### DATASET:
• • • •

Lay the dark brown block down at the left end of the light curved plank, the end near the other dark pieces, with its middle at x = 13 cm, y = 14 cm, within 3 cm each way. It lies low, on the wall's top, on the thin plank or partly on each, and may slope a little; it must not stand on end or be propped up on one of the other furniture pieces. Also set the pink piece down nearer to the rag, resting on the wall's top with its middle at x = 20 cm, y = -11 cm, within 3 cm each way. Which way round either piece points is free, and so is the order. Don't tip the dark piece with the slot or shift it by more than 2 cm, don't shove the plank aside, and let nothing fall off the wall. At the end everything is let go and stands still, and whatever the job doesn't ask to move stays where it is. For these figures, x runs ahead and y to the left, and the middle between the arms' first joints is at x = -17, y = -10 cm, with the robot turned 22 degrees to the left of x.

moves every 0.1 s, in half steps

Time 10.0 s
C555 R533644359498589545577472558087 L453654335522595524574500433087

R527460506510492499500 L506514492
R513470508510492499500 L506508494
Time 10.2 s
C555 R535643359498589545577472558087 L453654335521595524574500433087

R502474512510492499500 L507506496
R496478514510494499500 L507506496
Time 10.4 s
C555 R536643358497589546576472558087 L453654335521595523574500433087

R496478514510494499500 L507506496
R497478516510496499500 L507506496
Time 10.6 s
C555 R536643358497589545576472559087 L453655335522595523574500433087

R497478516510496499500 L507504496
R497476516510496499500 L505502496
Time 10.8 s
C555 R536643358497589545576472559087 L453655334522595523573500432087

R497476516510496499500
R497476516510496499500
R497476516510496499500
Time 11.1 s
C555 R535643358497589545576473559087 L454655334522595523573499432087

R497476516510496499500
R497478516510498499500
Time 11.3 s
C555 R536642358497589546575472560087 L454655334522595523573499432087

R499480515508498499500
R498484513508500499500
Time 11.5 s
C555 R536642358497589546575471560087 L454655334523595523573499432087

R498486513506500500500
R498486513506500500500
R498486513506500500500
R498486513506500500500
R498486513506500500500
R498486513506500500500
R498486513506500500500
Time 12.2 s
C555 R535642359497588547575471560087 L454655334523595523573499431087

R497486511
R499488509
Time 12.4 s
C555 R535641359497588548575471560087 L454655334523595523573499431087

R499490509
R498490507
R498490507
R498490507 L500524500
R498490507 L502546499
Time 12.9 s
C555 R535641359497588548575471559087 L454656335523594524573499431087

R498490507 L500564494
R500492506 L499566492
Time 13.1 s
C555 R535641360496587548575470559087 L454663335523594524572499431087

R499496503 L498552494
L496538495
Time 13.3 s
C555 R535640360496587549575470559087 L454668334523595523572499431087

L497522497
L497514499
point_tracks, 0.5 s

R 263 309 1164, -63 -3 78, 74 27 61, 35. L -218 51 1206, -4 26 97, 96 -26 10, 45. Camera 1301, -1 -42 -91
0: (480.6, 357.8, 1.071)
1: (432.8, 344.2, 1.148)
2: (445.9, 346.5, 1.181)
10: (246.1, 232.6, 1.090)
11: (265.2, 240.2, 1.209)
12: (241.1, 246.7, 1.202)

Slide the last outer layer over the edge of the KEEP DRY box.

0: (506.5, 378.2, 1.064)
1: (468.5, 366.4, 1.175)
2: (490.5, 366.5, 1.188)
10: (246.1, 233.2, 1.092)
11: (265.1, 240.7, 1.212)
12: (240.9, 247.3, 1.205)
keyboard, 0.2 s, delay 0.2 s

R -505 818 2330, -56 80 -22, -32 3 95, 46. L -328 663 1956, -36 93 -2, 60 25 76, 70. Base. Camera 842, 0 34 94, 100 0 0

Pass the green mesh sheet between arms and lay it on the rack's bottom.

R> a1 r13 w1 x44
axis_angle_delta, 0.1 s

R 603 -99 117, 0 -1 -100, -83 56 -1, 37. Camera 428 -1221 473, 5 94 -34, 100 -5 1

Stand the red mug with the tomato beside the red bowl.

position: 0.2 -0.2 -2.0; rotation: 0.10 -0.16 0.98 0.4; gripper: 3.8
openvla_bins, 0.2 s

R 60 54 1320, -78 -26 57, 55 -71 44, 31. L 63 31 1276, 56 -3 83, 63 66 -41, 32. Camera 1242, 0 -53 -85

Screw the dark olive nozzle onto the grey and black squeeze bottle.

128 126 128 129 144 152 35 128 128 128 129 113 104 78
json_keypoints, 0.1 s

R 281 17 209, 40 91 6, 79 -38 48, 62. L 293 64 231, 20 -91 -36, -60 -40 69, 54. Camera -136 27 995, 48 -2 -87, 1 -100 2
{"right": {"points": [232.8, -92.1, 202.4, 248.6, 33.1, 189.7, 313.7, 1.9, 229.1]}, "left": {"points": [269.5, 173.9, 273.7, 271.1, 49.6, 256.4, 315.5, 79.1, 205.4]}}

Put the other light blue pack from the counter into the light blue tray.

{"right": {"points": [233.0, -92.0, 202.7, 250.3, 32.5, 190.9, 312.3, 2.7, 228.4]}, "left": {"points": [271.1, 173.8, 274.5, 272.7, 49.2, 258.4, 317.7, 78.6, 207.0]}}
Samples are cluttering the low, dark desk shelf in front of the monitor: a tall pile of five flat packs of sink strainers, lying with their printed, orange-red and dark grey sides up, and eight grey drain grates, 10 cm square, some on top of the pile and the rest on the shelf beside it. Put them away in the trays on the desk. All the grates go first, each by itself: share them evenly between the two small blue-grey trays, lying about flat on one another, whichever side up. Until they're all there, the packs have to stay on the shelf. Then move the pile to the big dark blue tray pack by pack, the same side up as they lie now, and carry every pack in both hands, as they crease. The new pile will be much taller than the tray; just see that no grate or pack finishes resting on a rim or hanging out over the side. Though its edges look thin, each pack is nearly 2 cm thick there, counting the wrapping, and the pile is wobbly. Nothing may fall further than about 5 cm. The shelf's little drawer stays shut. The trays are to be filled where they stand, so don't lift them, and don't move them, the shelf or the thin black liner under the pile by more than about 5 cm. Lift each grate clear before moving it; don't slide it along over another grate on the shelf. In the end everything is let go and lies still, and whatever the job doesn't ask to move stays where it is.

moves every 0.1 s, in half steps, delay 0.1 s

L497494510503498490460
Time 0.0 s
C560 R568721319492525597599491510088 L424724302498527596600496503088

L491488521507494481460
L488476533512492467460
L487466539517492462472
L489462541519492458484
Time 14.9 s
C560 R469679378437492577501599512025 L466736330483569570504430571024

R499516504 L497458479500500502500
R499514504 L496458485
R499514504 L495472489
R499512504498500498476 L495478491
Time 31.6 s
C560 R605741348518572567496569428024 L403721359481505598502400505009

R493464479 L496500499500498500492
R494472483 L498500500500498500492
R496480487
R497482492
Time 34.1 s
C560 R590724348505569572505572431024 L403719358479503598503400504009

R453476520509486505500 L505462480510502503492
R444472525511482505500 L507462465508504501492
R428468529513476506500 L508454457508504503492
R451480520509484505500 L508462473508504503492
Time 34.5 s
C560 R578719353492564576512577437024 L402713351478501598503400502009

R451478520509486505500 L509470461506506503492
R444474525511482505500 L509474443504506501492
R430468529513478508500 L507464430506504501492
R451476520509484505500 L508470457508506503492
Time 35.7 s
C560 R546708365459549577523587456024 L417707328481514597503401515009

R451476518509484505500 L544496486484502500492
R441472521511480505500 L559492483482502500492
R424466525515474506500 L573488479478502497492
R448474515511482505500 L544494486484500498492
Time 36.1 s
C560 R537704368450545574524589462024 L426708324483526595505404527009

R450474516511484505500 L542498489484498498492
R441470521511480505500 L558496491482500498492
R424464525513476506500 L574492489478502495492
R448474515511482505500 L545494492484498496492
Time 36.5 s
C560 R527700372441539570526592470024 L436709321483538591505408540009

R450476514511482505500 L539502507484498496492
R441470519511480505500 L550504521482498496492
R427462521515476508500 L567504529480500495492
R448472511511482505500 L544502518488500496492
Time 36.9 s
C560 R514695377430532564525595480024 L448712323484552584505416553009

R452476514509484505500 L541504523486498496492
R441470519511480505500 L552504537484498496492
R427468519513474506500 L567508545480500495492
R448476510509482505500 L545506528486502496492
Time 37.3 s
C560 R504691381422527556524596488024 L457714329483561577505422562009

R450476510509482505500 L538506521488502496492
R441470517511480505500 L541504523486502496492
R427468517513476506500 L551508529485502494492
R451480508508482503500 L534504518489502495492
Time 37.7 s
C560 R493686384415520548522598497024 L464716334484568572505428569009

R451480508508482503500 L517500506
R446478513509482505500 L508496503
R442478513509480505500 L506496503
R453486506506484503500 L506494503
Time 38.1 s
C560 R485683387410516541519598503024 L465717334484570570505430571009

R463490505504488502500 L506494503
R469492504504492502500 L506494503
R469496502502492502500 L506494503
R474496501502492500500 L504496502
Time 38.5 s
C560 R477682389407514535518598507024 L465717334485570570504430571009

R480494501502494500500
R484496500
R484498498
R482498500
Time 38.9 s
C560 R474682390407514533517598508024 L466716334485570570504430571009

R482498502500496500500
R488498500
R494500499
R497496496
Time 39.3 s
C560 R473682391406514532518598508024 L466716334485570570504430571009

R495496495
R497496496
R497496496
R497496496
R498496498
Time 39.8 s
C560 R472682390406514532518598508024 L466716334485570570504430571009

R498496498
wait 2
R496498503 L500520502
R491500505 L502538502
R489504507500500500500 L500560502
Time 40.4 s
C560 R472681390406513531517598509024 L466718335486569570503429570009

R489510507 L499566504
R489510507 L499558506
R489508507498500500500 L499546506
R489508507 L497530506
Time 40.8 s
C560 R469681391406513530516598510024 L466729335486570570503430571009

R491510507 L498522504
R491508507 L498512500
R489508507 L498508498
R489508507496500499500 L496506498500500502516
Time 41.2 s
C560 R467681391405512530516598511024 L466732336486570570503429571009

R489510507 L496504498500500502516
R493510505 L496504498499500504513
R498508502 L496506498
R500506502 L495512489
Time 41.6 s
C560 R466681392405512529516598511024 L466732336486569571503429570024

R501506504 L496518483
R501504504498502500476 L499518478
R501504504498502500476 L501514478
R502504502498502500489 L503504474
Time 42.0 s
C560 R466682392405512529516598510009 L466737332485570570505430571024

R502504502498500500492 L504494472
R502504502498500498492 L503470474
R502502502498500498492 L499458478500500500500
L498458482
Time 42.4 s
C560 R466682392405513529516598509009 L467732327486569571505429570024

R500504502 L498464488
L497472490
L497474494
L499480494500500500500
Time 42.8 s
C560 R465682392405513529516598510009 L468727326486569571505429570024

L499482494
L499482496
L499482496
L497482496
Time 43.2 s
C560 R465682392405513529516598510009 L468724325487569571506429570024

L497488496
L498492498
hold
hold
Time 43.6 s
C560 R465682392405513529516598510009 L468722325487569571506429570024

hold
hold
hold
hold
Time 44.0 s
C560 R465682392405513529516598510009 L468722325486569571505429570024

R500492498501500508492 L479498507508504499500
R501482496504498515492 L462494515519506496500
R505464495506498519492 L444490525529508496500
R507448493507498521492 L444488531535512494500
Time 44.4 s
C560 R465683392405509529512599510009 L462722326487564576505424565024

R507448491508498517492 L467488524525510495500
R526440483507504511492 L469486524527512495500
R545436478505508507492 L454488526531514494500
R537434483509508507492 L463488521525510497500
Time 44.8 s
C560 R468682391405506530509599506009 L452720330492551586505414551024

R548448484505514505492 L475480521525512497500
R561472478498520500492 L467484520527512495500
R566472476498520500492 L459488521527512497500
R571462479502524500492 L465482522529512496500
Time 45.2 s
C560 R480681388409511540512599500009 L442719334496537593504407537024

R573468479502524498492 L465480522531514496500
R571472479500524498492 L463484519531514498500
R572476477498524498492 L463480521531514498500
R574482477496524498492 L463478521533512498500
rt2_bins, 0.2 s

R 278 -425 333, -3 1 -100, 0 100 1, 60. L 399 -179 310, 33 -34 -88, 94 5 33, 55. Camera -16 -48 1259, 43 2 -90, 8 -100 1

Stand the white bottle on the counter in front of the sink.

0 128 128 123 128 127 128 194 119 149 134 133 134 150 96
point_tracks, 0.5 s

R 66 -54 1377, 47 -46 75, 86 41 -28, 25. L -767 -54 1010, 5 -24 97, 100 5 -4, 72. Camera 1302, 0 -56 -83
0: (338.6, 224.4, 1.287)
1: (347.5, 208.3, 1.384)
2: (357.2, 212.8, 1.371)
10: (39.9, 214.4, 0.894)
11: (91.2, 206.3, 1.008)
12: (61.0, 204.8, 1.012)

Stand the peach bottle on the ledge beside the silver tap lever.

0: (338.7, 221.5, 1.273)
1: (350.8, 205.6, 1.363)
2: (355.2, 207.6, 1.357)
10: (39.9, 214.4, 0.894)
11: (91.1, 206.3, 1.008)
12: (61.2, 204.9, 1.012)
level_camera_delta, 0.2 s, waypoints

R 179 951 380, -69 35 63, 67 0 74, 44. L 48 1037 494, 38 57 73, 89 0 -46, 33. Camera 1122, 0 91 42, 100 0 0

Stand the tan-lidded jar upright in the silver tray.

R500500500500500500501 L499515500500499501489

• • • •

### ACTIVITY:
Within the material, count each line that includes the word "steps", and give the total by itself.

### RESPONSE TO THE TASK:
2